Cancer : la chronothérapie pour améliorer l’efficacité des traitements
En raison de ce rythme biologique, le corps réagirait aussi différemment aux médicaments selon le moment où on les prend. Leur efficacité et leur toxicité ne serait donc pas la même selon l’heure de la journée. En partant de ce postulat, des chercheurs ont développé la chronothérapie, une pratique thérapeutique appliquée dans une quinzaine de services de cancérologie en France, en Belgique, en Italie et au Portugal.

Dans l’Hexagone, Francis Lévi en est un des chefs de file. Avec son équipe de l’Inserm il ambitionne de personnaliser les traitements contre le cancer afin d’améliorer leur efficacité. "En suivant les rythmes circadiens, on optimise le traitement en améliorant l’efficacité anti-tumorale et en réduisant de deux à dix fois les effets secondaires", assure-t-il.

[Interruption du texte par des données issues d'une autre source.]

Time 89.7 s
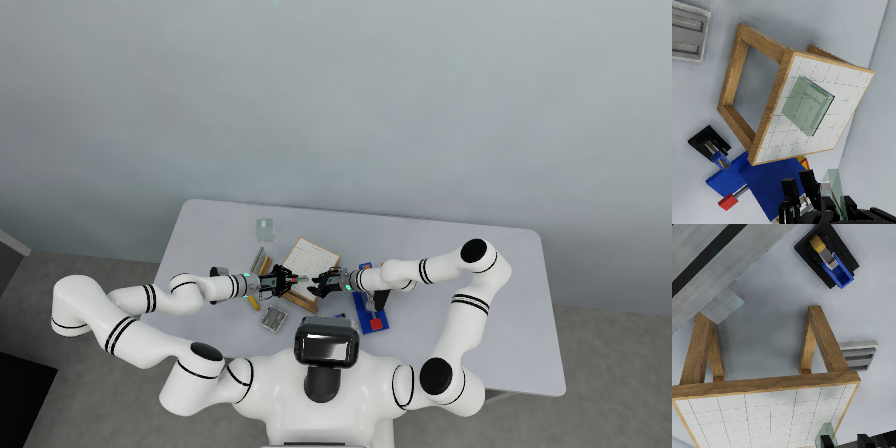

Des patients atteints de cancers digestifs à l'hôpital Paul-Brousse de Villejuif bénéficient de la chronothérapie appliquée aux chimiothérapies. Concrètement, les patients suivis pour des cancers colorectaux sont équipés d’une pompe programmable qui délivre automatiquement les médicaments de la chimiothérapie.
D’autres outils sont en cours de développement comme un dispositif de mesure de la température corporelle du patient. "Il fournira au médecin l’heure interne de chaque patient, et permettra d’adapter la chronothérapie aux horloges de chaque patient, et à ses dérèglements éventuels", précise l’Inserm dans un communiqué.